House takes the form of a series of derelict basement rooms, the first of which is home to a trackball controller and HD display set into a dressing table. Using the trackball in conjunction with two buttons – forwards and jump – visitors are able to explore Fackin ’ELL, a virtual tube station located on a fictional variation of the Central Line, apparently wedged in next to Liverpool Street. All routes to the surface are blocked by piles of rubble (a design choice that will be instantly recognisable to anyone who’s played an FPS in the last ten years), and exploring deeper into the station reveals rooms filled with mysterious dancers, an Escher-like tube platform tacked on at an alarming (and fatal) 45-degree angle, and a burnt-out train carriage. Navigating the carriage leads to a lengthy jaunt down an empty tunnel, until the track fragments and a huge, rocky cavern opens up, offering hints of a volcanic netherworld beyond, before an invisible wall curtails any further exploration.
And beyond the dressing-table console itself, the rest of the basement gallery is made up of empty chambers, many of which feature a gentle bleeding of real and virtual elements as brick walls are interspersed with panels displaying brick textures, and a mirror gives a view into a nearly identical computer-generated corridor.

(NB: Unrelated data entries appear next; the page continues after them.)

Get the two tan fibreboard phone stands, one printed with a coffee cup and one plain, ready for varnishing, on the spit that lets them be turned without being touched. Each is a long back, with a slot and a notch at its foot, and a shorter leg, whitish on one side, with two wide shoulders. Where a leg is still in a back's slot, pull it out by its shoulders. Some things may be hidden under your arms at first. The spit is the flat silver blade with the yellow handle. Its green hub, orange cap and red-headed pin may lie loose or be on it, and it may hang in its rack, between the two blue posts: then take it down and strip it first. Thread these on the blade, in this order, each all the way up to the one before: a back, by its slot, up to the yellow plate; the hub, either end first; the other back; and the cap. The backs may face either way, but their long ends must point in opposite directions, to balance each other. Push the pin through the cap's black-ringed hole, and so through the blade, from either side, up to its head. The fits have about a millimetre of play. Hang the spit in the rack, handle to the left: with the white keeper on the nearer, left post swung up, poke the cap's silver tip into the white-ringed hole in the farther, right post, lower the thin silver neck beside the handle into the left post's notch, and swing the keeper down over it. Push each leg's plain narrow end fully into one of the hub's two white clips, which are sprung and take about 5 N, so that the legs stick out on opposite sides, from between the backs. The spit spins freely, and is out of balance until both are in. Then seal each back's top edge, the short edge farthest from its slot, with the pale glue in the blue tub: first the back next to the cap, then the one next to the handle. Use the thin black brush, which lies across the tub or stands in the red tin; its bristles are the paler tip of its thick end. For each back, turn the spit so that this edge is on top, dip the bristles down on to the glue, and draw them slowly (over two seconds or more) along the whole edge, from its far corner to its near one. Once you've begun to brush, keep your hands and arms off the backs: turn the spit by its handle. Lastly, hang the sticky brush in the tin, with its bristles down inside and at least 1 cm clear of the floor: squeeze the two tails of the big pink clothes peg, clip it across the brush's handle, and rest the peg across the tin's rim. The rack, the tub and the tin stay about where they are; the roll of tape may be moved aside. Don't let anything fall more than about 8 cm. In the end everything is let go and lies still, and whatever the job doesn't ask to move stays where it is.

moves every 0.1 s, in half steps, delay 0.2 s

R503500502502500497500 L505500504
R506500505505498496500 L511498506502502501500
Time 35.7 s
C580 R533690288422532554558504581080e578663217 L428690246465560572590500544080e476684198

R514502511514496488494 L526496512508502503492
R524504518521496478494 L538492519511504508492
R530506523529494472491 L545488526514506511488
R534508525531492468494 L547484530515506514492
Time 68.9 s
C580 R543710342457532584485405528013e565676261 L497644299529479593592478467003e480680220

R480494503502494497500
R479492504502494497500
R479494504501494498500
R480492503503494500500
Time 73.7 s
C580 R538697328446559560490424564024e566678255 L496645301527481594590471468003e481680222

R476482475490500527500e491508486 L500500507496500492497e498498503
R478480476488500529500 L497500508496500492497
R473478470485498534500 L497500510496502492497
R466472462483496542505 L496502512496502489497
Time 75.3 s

This wider environment, combined with the shuffling, stuttering soundtrack fed through the rooms, invokes an unnerving atmosphere, but most of House’s power to involve comes from simply taking a game-like space and shaking almost all of the rules out of it, relying instead on gaming’s inherent ability to push its players towards exploration and experimentation. While the name SwanQuake may hint at a tritely defined collision of high- and low-brow cultures, in reality, igloo’s co-opting of game mechanics allows for the blurring of boundaries between investigation, deconstruction, and ultimately, participation in the display. One of the more interesting examples of ‘game art’ yet revealed, it’s promising to see work that suggests that other artforms may have as much to learn from game design as game design has already learnt from them.